ALTER ROLE postgrest_test_anonymous SET log_min_duration_statement to 1;

I do get the error:

curl localhost:3000/projects

{"code":"42501","details":null,"hint":null,"message":"permission denied to set parameter \"log_min_duration_statement\""}

So you likely have the setting on members of authenticator, #2561 only adds settings for those but not for the authenticator.

---

We should still correct this. i.e. not add settings that require high privileges for authenticator members.

[steve-chavez]

We should still correct this. i.e. not add settings that require high privileges for authenticator members.

Fortunately pg_settings has a context column that will let us filter these settings:

postgres=> select context from pg_settings where name = 'log_min_duration_statement';
-[ RECORD 1 ]------
context | superuser

We should apply only the ones that have a user context:

postgres=> select distinct(context) from pg_settings;
-[ RECORD 1 ]--------------
context | postmaster
-[ RECORD 2 ]--------------
context | superuser-backend
-[ RECORD 3 ]--------------
context | user
-[ RECORD 4 ]--------------
context | internal
-[ RECORD 5 ]--------------
context | backend
-[ RECORD 6 ]--------------
context | sighup
-[ RECORD 7 ]--------------
context | superuser

[colophonemes]

Can you share the output (redacted) of the following query?
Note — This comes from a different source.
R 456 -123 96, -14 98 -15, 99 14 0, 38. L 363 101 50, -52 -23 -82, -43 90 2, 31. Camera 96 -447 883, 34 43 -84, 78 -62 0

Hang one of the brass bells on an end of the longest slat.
Ah, unfortunately we've already removed that setting from the DB so I can't provide query output, however, you were absolutely right that it wasn't just the authenticator role, and indeed the user role had an identical setting applied as well (which presumably had just never been set during a PostgREST transaction before). Removing the setting from the user role allowed queries to work again on v11.1.0.